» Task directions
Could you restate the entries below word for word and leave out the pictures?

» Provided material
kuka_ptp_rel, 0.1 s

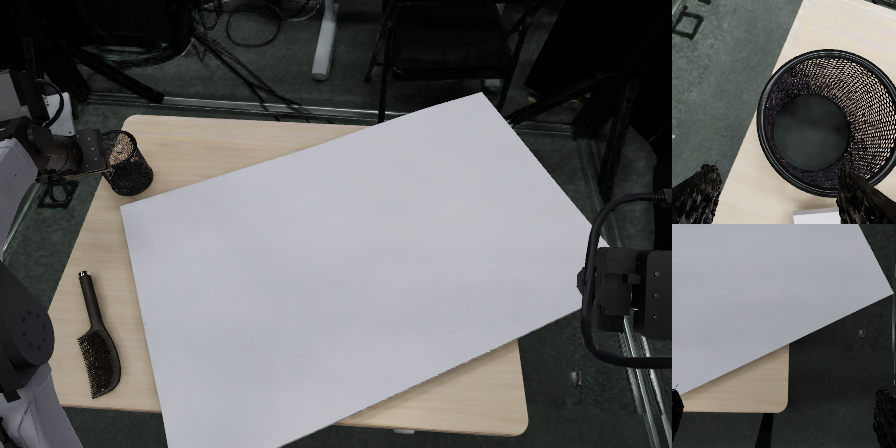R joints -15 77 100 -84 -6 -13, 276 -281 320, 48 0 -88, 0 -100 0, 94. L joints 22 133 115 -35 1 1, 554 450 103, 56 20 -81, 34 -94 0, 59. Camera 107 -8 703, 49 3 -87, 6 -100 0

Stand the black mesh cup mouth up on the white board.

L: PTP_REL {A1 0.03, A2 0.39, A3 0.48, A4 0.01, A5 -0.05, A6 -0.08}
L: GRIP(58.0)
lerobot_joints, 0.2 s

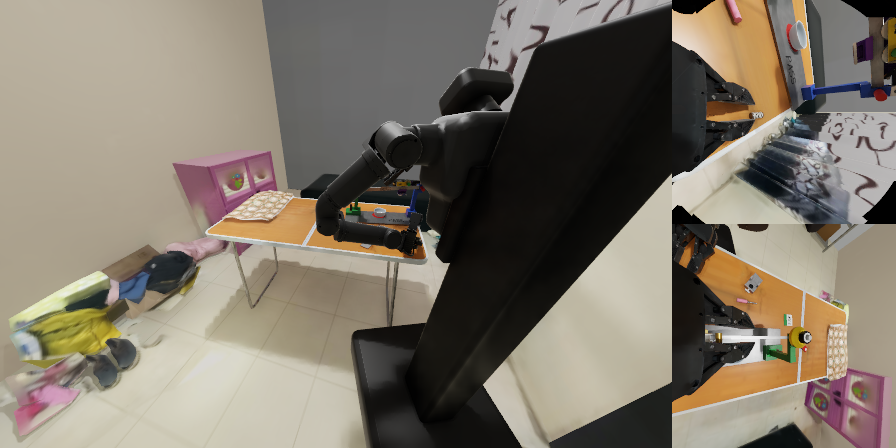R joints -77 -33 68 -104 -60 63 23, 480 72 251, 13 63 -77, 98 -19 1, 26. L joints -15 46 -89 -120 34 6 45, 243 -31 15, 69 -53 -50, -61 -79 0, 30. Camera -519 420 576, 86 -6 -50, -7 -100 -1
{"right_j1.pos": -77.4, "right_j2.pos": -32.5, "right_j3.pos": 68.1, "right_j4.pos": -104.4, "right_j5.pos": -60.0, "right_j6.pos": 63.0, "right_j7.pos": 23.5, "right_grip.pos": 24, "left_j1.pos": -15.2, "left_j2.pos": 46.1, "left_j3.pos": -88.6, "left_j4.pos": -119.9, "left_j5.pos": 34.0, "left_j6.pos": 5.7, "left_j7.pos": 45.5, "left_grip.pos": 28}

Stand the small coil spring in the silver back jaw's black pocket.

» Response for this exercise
kuka_ptp_rel, 0.1 s

R joints -15 77 100 -84 -6 -13, 276 -281 320, 48 0 -88, 0 -100 0, 94. L joints 22 133 115 -35 1 1, 554 450 103, 56 20 -81, 34 -94 0, 59. Camera 107 -8 703, 49 3 -87, 6 -100 0

Stand the black mesh cup mouth up on the white board.

L: PTP_REL {A1 0.03, A2 0.39, A3 0.48, A4 0.01, A5 -0.05, A6 -0.08}
L: GRIP(58.0)
lerobot_joints, 0.2 s

R joints -77 -33 68 -104 -60 63 23, 480 72 251, 13 63 -77, 98 -19 1, 26. L joints -15 46 -89 -120 34 6 45, 243 -31 15, 69 -53 -50, -61 -79 0, 30. Camera -519 420 576, 86 -6 -50, -7 -100 -1
{"right_j1.pos": -77.4, "right_j2.pos": -32.5, "right_j3.pos": 68.1, "right_j4.pos": -104.4, "right_j5.pos": -60.0, "right_j6.pos": 63.0, "right_j7.pos": 23.5, "right_grip.pos": 24, "left_j1.pos": -15.2, "left_j2.pos": 46.1, "left_j3.pos": -88.6, "left_j4.pos": -119.9, "left_j5.pos": 34.0, "left_j6.pos": 5.7, "left_j7.pos": 45.5, "left_grip.pos": 28}

Stand the small coil spring in the silver back jaw's black pocket.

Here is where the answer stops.